Both of these podcasts are aimed at Ars Magica fans so they’re a little, well, arcane for a general audience. If you’re new to Ars Magica, you’ll find Episode 1 a better starting point.

D&D Platest Update

A few months ago, I wrote about my experience with the D&D public playtest. There have been two updates to the rules since then, and they look to be heading in approximately the right direction again. The designers have dropped the concept of skill dice and they’ve straightened out the design of the rogue that gave us so much trouble back in January.

At the same time, I am not getting a sense that the design team has a clear agenda. They seem to be muddling along from survey to survey. Two weeks ago, Mike Mearls (lead designer) wrote a column pondering what the concept of hit points should mean. Mr. Mearls did take a reasonable stance on the question, but the fact that he’s still devoting his column to such a basic design question makes me wonder when and whether we are going to see the design team really commit to anything.

That is why I’m dropping out of the playtest process. When I’ve playtested in the past, it was for the Ars Magica system. Their playtest process is conceptually very different from the way the D&D playtest process is unfolding. An Ars Magica playtest is like an editorial review process: the author commits to a design and the playtesters try it out and report back with how they liked it, what worked, and what didn’t. The author then revises based on the diverse feedback from the different playtesters. The D&D playtest appears to work differently: it seems to be more of a focus group (my cynical side would call it a “popularity contest”) where the designers throw out a different, competing idea each iteration and run a survey to see which one caught on.

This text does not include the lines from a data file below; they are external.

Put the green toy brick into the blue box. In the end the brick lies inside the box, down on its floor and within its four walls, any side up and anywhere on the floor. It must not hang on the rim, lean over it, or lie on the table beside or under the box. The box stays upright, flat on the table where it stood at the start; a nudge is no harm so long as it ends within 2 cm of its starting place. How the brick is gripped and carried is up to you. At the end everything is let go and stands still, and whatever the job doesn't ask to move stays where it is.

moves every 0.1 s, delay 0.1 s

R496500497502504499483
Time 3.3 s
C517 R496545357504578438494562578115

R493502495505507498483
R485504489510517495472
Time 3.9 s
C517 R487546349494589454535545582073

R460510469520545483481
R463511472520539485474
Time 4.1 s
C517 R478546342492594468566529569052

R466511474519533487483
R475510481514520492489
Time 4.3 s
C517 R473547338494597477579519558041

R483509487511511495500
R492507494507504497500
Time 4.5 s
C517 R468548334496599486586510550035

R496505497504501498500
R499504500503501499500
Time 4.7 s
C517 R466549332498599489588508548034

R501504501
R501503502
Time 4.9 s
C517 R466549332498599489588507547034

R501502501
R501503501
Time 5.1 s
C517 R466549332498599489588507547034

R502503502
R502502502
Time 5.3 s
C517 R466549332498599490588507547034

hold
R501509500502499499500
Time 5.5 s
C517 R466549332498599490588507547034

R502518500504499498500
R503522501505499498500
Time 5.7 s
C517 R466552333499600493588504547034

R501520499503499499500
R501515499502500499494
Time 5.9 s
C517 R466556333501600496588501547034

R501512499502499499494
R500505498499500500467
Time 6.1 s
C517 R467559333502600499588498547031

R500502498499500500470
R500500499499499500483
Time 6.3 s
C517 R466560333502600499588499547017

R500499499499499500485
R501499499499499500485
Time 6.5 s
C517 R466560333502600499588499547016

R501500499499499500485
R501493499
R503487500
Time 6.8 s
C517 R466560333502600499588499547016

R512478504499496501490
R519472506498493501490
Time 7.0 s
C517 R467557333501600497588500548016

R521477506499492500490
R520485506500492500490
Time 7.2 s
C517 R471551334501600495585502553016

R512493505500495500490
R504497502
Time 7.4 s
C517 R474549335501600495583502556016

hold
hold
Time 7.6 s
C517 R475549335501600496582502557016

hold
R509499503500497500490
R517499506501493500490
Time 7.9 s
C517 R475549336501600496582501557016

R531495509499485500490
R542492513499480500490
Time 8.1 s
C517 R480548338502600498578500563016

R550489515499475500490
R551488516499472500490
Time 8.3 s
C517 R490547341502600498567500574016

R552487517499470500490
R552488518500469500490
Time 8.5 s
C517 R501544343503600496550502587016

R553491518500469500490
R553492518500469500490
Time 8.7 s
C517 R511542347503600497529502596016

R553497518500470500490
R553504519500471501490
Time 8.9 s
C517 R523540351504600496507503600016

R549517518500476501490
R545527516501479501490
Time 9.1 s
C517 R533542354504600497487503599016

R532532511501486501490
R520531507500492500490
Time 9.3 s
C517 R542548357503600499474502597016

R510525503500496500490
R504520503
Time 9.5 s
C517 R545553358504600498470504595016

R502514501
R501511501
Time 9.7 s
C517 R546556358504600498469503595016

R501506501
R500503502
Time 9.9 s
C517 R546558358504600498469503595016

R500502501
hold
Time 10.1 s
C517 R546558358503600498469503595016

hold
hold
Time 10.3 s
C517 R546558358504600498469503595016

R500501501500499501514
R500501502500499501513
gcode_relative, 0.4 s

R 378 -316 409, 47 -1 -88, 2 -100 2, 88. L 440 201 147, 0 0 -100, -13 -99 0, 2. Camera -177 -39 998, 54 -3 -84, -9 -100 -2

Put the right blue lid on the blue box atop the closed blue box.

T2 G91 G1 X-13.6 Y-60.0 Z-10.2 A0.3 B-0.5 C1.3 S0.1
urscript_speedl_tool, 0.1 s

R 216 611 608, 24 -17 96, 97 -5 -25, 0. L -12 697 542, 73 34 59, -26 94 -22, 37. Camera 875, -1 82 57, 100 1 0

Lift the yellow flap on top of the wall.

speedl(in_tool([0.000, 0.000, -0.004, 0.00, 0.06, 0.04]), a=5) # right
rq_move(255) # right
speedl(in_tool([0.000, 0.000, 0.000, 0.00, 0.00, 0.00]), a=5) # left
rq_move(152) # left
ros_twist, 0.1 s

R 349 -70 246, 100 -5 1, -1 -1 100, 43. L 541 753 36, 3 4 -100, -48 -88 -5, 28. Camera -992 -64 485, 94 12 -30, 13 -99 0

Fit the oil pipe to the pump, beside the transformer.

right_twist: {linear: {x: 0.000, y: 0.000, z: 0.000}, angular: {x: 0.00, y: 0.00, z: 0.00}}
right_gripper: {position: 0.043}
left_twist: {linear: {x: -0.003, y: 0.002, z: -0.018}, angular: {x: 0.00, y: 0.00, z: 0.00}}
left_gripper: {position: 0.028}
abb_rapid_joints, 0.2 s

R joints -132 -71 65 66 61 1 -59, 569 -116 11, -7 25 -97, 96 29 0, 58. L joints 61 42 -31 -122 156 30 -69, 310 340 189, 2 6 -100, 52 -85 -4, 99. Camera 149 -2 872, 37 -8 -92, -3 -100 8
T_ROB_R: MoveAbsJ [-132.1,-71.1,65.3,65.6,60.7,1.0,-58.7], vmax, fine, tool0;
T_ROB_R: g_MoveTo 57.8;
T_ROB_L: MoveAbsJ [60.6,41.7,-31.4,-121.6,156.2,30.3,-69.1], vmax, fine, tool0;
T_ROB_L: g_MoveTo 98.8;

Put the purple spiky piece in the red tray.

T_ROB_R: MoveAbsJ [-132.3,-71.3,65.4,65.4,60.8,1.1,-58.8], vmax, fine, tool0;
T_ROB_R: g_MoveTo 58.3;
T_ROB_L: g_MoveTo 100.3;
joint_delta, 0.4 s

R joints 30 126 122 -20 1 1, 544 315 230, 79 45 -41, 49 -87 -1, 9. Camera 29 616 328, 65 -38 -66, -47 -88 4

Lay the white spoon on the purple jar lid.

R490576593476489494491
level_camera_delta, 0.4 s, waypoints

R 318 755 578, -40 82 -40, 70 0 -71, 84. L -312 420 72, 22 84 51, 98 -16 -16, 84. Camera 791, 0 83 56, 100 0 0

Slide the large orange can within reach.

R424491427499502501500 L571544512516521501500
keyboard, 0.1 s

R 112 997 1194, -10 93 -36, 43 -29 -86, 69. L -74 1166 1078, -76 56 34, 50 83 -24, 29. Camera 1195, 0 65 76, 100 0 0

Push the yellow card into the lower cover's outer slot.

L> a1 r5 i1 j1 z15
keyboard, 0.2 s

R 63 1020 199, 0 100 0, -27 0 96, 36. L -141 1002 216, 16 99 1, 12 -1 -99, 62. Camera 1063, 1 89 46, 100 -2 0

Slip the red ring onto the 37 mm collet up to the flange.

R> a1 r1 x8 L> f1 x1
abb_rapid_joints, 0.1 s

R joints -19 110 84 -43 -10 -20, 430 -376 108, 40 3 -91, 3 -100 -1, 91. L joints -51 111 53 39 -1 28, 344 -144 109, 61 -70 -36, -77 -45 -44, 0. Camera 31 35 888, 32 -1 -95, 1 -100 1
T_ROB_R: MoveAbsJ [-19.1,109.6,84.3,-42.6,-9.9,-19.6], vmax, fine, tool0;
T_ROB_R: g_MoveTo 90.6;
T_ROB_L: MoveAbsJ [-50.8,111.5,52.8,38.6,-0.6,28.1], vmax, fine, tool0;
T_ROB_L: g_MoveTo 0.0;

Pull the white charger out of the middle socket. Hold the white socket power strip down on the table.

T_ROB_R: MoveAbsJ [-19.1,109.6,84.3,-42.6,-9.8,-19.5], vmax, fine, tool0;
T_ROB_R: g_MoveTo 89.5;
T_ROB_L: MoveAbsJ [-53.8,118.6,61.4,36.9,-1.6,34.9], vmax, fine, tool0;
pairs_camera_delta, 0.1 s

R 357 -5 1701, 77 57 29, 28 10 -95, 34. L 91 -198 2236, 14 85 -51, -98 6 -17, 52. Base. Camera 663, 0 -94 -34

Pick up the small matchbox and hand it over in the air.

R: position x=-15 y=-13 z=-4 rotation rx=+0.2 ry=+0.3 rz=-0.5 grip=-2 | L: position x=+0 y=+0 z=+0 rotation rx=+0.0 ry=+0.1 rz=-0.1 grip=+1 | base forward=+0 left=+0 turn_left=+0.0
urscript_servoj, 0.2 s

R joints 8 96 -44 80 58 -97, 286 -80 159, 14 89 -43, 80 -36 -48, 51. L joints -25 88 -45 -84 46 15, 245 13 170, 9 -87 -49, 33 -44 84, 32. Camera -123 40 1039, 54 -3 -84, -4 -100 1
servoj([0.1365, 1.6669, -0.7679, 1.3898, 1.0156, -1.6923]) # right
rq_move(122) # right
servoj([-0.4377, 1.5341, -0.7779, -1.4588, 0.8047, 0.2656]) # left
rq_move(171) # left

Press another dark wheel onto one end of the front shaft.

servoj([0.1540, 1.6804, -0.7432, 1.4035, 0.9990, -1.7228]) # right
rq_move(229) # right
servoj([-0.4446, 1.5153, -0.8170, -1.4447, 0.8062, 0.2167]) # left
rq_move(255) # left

That leaves me cold for a couple of reasons. Most importantly, I think designers should have their own vision and try to adapt it to the market based on feedback, rather than expecting the market to make all the major decisions for them. Imagine if George R.R. Martin tried to write the next Game of Thrones novel by sending around a couple of different versions of each chapter and running a survey to see which one was most popular. That would be ridiculous — the reason people read Mr. Martin’s books is that he has his own style and his own master plan for the plot. People value that (even if, like me, they don’t like every creative decision the author makes). So, I think the design-by-committee approach lacks integrity and will ultimately be a disservice to the customer by producing a mediocre product. It’s an understandable over-reaction the the “edition wars.” The designers seem to be bending over backward to please everyone, without realizing that in so doing, they’ve lost track of the designer’s role.

On a more practical level, it also means that each iteration of the playtest is going to be different from the last, and will not necessarily bear much resemblance to the final product. To stay in the playtest, my group would have to re-learn the rules every time we sit down to play. Now that I know that’s the expectation, I’m not interested in paying that cost. I can’t get a group together as often as I’d like to. To spend a lot of time learning each version of the playtest rules, only to have them change in extensive and arbitrary ways next time around, does not appeal to me.

So, now that I’ve figured out what Wizards of the Coast actually wants from the playtesters, they can count me out. I no longer believe the game is necessarily going to be bad. I have no idea what the final game is going to be like. The playtest drafts don’t really tell me: anything could change at any time. Maybe the next edition of D&D will be as great as my first playtest experience, or maybe it will be as lousy as my second. I’ll take a look at it when the design team have finally made up their minds.